André et Claudette ont décidé d'arrêter les tentatives de procréation assistée et de partir au Vietnam. Ils reviendront avec Romain. Pendant ce temps, Estac s'est lancé à corps perdu dans son grand oeuvre. Il s'enferme pendant des heures et des heures et moi, je tremble. Je l'entends parfois piquer de telles crises que j'ai l'impression qu'il va briser son archet.

Un jour, nous sommes dans la chambre, et il attrape la petite lampe japonaise au pied du lit qu'il balance à travers la fenêtre. Elle atterrit trois étages plus bas dans la cour. Je la récupère, persuadée que tout l'immeuble a entendu le fracas, mais apparemment il n'en est rien.

Philippe et sa femme attendent un bébé. Je décide d'arrêter la pilule. Estac n'est pas d'accord. Il m'impose alors l'abstinence, rompant le contrat qu'il avait accepté six ans plus tôt en me laissant la responsabilité de la contraception, à moi seule la corvée, que j'avais acceptée en disant que cela signifiait qu'il me confiait aussi la décision de la conception. C'était sans compter sur son désintérêt évident pour le devoir conjugal.

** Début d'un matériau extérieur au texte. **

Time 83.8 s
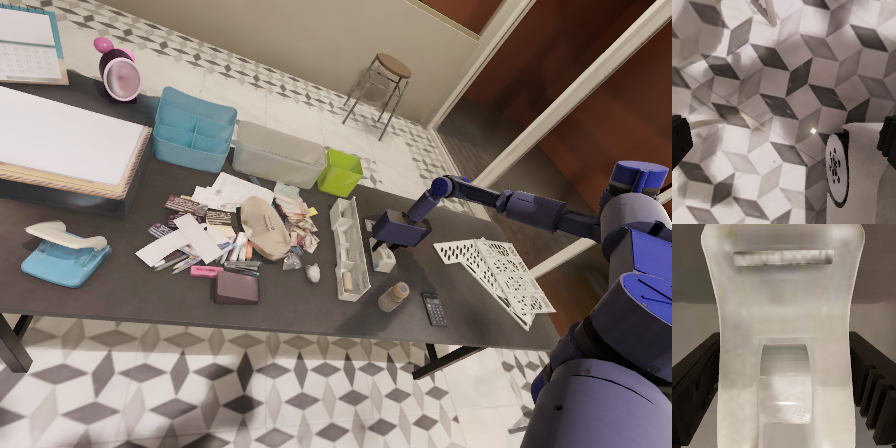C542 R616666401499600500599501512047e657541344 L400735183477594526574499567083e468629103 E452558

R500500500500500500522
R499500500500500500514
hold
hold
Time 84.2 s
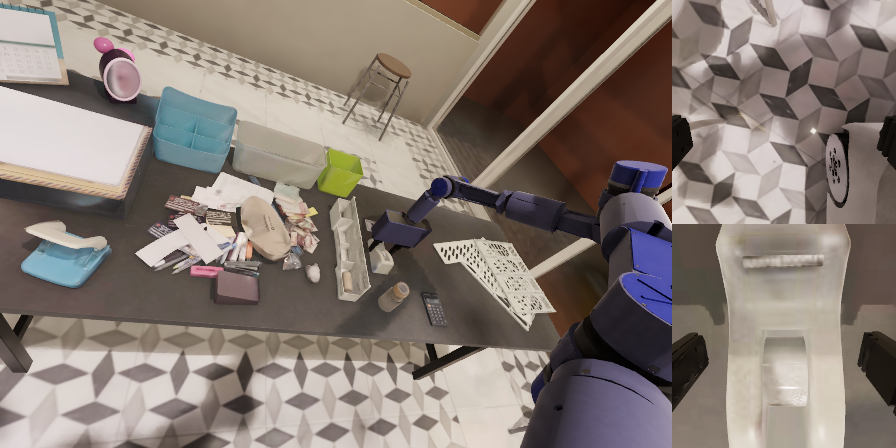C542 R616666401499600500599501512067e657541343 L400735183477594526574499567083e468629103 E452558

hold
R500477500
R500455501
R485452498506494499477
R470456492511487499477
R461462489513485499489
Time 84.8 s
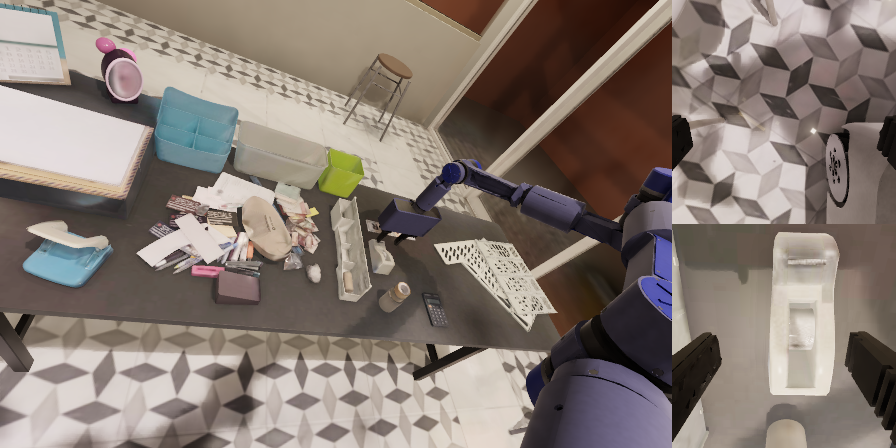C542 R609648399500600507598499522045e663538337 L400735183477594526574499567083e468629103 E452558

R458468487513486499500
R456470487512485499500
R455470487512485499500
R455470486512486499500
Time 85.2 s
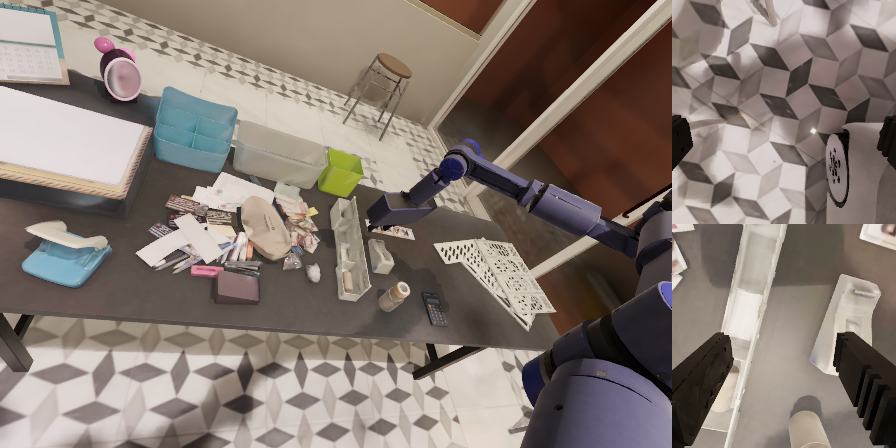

Plus Estac m'ignore et m'isole, plus je m'accroche à l'idée que je ne suis capable que de pas grand-chose. Mes missions professionnelles me semblent de plus en plus difficiles à accomplir, j'accepte de plus en plus des boulots qui n'ont rien à voir avec mon projet professionnel, et je délaisse ce pour quoi j'ai tellement mis d'énergie pendant des années, tout en rationnalisant tant et plus. Je ne sais pas où sont mes amis, l'univers de ma belle-famille m'apparaît comme totalement psychotique et Sidonie a un cancer mais personne ne le lui a dit.

Je me sens horriblement séparée de l'homme que j'aime.

La seule qui me reste fidèle quoi qu'il advienne, c'est l'amitié de mon petit oiseau blessé de Montreuil.